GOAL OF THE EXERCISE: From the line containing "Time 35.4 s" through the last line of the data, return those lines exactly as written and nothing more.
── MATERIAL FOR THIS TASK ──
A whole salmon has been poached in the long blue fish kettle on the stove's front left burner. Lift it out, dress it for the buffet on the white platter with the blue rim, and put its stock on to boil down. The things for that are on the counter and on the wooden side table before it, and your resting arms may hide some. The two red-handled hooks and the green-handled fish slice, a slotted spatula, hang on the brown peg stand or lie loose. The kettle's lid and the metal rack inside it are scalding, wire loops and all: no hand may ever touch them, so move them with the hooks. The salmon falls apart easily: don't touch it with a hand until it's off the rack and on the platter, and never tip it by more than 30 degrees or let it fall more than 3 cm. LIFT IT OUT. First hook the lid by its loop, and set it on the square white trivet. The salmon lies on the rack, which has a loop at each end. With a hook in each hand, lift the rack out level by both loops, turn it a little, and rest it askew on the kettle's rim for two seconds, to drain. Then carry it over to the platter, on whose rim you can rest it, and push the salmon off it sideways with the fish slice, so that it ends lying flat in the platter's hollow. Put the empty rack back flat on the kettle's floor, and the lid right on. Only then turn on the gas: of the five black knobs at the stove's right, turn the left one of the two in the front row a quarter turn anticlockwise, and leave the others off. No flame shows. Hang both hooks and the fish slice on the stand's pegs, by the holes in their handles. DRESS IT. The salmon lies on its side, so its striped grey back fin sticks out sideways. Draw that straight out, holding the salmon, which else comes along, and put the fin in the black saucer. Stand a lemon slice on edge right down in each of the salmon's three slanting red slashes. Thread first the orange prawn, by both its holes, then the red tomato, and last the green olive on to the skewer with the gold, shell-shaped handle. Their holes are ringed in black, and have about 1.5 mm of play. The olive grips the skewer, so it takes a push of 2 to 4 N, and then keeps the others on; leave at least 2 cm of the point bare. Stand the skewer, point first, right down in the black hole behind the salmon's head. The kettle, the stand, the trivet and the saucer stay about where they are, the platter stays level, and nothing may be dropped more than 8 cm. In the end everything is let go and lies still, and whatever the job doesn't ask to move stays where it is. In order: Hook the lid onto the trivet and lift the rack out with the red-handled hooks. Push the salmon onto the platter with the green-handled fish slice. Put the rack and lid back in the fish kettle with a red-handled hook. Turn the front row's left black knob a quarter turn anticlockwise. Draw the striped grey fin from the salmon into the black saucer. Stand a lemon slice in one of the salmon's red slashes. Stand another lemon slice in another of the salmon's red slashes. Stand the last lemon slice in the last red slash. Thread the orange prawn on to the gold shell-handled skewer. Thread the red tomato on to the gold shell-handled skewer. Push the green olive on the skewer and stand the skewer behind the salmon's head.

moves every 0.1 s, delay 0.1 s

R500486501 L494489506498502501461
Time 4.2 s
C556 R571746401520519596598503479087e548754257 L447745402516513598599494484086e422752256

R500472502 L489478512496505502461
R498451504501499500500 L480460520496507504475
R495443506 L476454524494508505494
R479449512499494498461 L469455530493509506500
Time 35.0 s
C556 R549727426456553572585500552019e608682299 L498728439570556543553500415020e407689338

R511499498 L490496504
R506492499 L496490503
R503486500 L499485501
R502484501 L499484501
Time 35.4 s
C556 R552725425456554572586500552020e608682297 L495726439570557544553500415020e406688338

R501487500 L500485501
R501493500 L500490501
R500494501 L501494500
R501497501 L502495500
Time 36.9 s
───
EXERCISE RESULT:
Time 35.4 s
C556 R552725425456554572586500552020e608682297 L495726439570557544553500415020e406688338

R501487500 L500485501
R501493500 L500490501
R500494501 L501494500
R501497501 L502495500
Time 36.9 s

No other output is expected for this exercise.